Hmm. A president who is still “interested in looking forward on moving” might be the stuff of ambiguous language that would allows parties to claim victories. Trudeau continued: “And I impressed upon her the importance of making sure that we all stood together. Including in the communiqué moving forward.”

So they must “all” stand together, “including in the communiqué,” including President Looking-Forward-On-Moving, Just Not Within Paris.

READ MORE: G20 drops pledge to fight protectionism at rocky meeting

This is all interesting. I don’t think any of it gives us much indication how Friday and Saturday in Hamburg will turn out. Everyone tried hard to reach a consensus at the G7 in Paris, but it didn’t work. Days later, Trump announced he was abandoning his country’s Paris accord commitments. But sometimes Trump brings his cooperative game, as he did Thursday with his Warsaw speech, which criticized Russia mildly for “destabilizing” Ukraine and offered long-awaited support for NATO’s Article 5 doctrine of collective defence. So all could end well.
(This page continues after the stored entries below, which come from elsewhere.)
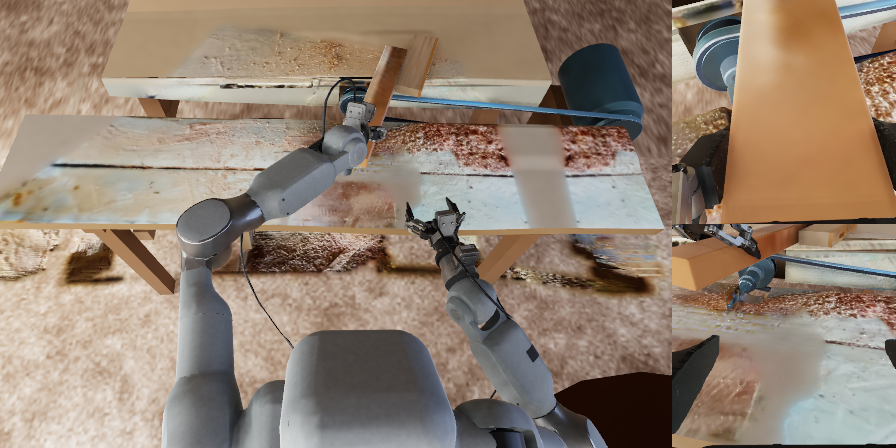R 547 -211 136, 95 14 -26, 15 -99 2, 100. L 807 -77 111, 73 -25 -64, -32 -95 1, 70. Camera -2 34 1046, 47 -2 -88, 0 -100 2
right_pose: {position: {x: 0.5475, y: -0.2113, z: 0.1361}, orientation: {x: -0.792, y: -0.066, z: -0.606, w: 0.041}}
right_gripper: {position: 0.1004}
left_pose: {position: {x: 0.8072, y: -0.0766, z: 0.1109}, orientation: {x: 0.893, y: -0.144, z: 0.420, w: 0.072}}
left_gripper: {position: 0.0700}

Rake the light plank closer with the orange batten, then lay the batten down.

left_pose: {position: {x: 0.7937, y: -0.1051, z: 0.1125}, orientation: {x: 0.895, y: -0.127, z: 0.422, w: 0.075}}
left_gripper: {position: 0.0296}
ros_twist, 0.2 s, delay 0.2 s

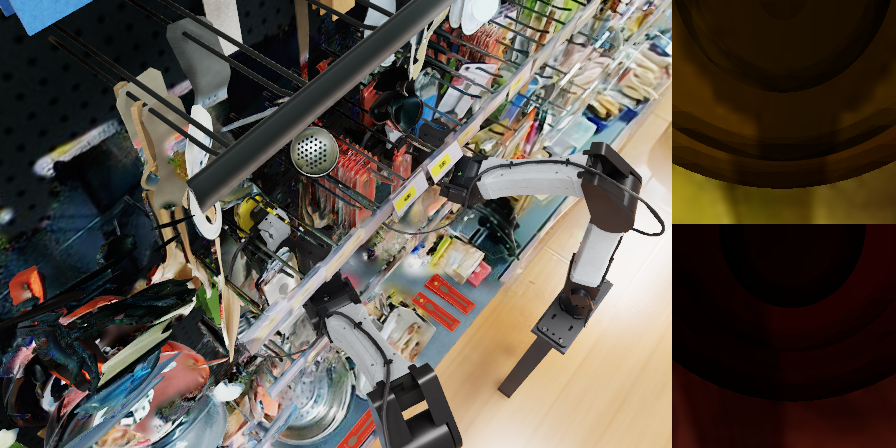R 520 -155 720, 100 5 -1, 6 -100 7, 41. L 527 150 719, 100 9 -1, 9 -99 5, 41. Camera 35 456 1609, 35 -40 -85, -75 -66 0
That’s probably not the way to bet it. To the extent there’s a Trump method of modern diplomacy, it’s that he’s hard on friends when he’s frustrated by enemies. North Korean ICBMs would frustrate any president. And climate change isn’t the only potential axis of disagreement: the G20 summit’s official agenda lists “migration and refugee flows” and “trade” among other topics. Trump’s Warsaw speech suggested he still sees open borders and free trade as signs of weakness. That was the “will-to-survive” portion of his remarks: “Do we have enough respect for our citizens to protect our borders? Do we have the desire and the courage to preserve our civilization in the face of those who would subvert and destroy it?”
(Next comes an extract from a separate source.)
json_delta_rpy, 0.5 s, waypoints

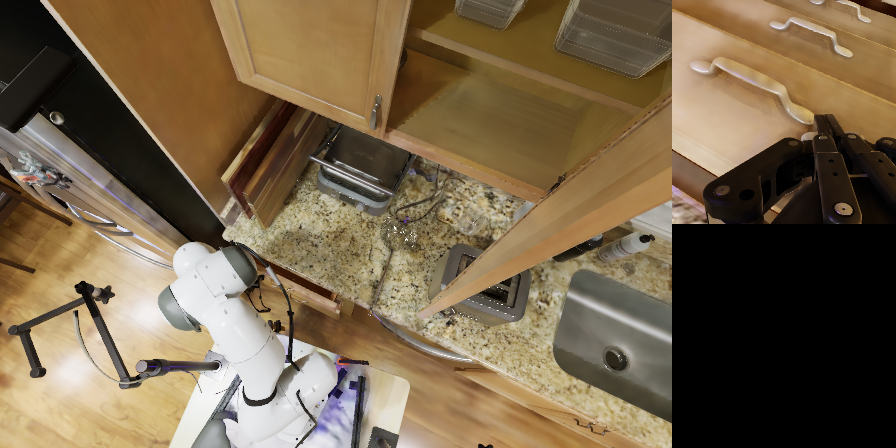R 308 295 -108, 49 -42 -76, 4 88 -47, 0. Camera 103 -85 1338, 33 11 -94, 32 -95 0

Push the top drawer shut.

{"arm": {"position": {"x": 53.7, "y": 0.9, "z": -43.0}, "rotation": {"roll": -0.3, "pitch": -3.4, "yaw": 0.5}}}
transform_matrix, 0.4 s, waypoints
READ MORE: Time for a Donald Trump intervention?

Nor is the United States the only problematic player at the bigger, wilder G20 table. Vladimir Putin will be there, fresh from a profoundly unpredictable bilateral meeting with Trump in Hamburg. The Chinese will be there, and the Turks. China’s Xi Jinping is eager to advance his positioning as the world’s emergency backup leader, an attempt that will be likelier to succeed if the summit’s other participants decide to ignore China’s spectacularly awful human rights record.
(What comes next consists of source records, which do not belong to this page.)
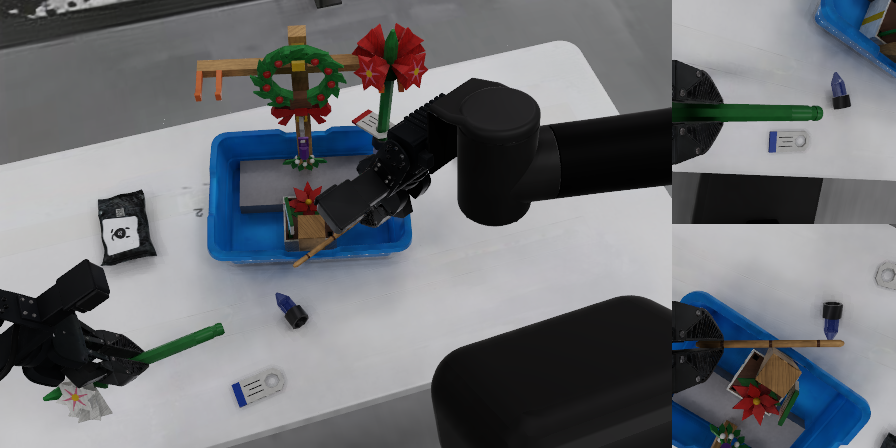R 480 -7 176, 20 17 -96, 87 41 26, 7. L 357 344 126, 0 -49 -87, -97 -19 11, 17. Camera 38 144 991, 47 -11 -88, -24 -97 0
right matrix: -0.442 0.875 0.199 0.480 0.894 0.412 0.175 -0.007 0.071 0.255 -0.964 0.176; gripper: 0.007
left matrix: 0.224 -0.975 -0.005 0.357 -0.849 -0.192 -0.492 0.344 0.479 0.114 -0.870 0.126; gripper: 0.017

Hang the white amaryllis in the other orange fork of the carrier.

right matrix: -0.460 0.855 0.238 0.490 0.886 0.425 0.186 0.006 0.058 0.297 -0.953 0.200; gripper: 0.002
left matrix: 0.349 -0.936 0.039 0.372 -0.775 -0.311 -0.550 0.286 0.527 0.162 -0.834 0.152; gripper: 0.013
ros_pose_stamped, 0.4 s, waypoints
The longer you look at it, the more the Hamburg summit looks like six-dimensional chess, played over a shark tank. Maybe it will go well! Stranger things have happened. The likeliest scenario is that everyone will walk into the room grimly determined to get along—and that they’ll leave it having failed to get along. The challenge for everyone in the room, the Canadian prime minister not least among them, will be to recognize the moment when consensus starts to collapse, and displaying some agility in knowing where to leap when it happens.